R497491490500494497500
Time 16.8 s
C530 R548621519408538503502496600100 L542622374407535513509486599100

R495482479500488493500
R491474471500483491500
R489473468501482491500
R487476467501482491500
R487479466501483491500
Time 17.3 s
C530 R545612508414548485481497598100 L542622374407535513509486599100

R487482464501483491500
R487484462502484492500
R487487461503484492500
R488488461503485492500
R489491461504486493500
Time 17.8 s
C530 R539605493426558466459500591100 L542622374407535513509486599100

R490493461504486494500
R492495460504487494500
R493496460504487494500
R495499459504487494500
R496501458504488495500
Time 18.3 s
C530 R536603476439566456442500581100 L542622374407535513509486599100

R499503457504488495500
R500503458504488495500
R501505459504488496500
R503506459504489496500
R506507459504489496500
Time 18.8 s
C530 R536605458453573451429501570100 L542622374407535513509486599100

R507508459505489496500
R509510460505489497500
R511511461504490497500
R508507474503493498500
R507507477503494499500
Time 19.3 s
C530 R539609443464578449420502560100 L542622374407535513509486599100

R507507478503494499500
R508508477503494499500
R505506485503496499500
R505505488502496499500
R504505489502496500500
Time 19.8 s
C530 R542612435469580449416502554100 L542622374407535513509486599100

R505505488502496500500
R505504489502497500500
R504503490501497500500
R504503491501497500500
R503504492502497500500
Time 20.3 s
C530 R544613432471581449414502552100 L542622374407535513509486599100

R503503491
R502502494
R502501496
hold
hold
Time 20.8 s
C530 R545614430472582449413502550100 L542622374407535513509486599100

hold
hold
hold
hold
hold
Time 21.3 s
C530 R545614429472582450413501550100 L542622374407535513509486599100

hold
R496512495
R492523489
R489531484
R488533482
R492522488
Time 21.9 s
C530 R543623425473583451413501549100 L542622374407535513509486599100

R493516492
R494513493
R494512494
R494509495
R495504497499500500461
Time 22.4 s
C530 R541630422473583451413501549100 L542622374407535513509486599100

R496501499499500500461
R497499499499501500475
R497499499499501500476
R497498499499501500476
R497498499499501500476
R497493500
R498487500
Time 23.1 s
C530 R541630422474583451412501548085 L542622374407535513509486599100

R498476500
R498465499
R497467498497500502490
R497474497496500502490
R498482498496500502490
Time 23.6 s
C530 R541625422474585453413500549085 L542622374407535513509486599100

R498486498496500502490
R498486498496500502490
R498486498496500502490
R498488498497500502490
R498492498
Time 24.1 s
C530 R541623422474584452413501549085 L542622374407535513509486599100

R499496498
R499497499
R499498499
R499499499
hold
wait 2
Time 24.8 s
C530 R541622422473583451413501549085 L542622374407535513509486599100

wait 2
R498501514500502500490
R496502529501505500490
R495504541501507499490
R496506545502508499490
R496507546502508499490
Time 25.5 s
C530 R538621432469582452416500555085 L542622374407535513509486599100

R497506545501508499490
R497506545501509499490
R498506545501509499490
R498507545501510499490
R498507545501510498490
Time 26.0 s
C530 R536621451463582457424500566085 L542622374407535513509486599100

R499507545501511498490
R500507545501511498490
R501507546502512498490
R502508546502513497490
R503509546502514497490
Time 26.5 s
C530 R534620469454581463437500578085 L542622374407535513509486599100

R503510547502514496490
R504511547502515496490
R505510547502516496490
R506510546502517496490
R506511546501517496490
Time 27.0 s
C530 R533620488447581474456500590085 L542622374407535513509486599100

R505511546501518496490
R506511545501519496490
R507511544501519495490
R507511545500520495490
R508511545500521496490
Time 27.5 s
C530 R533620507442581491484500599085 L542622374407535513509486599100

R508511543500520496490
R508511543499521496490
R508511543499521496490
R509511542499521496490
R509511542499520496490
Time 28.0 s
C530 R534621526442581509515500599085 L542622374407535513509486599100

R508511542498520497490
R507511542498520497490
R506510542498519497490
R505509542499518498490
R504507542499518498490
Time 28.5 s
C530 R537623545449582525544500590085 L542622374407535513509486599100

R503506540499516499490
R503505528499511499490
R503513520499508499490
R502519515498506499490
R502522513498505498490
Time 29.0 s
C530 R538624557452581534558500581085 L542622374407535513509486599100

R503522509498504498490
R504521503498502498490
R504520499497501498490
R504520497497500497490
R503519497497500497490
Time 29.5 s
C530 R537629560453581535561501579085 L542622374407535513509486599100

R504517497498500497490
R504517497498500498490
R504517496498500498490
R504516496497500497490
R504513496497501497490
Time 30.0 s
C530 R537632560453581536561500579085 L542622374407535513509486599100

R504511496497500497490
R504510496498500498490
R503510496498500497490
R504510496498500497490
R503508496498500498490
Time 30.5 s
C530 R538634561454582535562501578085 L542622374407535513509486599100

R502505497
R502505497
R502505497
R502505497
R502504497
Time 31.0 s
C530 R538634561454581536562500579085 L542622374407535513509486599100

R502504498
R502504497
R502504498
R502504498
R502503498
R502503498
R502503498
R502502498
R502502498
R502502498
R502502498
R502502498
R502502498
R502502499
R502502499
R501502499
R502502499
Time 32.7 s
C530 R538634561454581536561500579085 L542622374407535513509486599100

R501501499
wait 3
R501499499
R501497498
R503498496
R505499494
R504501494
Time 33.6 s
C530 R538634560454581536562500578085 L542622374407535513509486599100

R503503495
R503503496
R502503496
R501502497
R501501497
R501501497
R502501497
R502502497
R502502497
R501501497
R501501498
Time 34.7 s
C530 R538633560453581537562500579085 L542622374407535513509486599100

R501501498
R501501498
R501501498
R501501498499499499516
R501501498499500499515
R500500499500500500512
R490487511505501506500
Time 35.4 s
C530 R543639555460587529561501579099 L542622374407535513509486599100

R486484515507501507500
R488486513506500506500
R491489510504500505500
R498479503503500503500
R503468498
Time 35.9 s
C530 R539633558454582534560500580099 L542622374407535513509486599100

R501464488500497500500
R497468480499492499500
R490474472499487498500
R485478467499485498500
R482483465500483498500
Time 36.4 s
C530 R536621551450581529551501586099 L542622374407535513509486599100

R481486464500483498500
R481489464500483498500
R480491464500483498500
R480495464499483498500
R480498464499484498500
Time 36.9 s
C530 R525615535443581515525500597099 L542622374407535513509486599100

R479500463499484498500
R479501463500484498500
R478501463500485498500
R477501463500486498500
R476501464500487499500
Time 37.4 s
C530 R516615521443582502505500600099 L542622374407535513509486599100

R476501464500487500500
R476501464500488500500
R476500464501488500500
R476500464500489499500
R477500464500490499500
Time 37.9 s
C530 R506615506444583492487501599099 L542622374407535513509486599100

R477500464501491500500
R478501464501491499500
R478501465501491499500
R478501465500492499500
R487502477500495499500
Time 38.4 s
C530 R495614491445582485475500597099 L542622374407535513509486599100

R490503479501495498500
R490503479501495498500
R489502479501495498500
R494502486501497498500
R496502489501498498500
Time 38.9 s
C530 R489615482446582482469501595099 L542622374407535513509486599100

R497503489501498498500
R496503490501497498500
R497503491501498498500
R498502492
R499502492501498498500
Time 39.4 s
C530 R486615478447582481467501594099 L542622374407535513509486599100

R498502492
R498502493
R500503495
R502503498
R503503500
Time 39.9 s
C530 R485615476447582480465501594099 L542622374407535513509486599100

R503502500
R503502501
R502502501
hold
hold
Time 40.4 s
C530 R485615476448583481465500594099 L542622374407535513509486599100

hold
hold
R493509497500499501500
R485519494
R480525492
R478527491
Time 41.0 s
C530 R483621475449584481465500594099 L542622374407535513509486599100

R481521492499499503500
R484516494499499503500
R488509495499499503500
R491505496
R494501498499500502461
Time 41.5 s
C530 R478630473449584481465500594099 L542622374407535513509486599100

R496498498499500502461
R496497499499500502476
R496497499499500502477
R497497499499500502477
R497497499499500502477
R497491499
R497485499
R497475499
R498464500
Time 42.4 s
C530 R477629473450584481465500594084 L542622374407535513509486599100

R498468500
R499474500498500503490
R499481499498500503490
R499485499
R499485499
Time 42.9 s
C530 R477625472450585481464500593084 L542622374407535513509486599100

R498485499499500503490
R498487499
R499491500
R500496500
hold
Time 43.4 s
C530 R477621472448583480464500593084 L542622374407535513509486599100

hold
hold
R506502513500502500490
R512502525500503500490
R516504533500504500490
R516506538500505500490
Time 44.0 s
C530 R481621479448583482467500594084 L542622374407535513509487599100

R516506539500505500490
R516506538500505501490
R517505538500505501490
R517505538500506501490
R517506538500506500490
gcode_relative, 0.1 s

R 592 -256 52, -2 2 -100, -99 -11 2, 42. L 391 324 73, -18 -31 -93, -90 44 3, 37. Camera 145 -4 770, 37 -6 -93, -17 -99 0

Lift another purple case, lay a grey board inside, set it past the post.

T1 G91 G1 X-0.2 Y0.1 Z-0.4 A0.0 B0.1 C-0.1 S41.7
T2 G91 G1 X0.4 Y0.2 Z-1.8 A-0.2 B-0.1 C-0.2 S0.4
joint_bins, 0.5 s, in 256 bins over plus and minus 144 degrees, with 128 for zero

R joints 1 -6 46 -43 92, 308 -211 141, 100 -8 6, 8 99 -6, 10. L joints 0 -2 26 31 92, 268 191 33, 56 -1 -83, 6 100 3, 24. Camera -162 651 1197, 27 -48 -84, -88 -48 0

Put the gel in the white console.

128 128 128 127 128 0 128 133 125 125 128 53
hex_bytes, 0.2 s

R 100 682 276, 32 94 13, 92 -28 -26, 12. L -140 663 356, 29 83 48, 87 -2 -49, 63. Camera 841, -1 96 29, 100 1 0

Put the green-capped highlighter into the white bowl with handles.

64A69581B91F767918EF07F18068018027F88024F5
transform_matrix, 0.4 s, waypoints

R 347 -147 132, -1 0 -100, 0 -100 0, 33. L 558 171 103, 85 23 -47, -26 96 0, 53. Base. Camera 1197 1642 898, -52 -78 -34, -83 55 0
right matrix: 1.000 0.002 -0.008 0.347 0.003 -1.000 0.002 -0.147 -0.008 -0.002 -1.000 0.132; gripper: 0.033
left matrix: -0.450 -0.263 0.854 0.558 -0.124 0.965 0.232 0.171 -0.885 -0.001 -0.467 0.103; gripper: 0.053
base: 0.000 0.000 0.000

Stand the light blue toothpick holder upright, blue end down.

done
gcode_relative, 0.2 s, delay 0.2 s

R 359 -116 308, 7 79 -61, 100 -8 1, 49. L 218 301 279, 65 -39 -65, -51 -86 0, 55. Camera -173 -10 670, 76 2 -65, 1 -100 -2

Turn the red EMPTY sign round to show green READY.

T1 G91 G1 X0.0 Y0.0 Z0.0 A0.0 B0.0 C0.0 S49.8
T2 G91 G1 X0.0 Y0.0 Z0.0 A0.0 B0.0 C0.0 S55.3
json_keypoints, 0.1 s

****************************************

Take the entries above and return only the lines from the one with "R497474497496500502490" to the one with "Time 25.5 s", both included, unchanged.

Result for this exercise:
R497474497496500502490
R498482498496500502490
Time 23.6 s
C530 R541625422474585453413500549085 L542622374407535513509486599100

R498486498496500502490
R498486498496500502490
R498486498496500502490
R498488498497500502490
R498492498
Time 24.1 s
C530 R541623422474584452413501549085 L542622374407535513509486599100

R499496498
R499497499
R499498499
R499499499
hold
wait 2
Time 24.8 s
C530 R541622422473583451413501549085 L542622374407535513509486599100

wait 2
R498501514500502500490
R496502529501505500490
R495504541501507499490
R496506545502508499490
R496507546502508499490
Time 25.5 s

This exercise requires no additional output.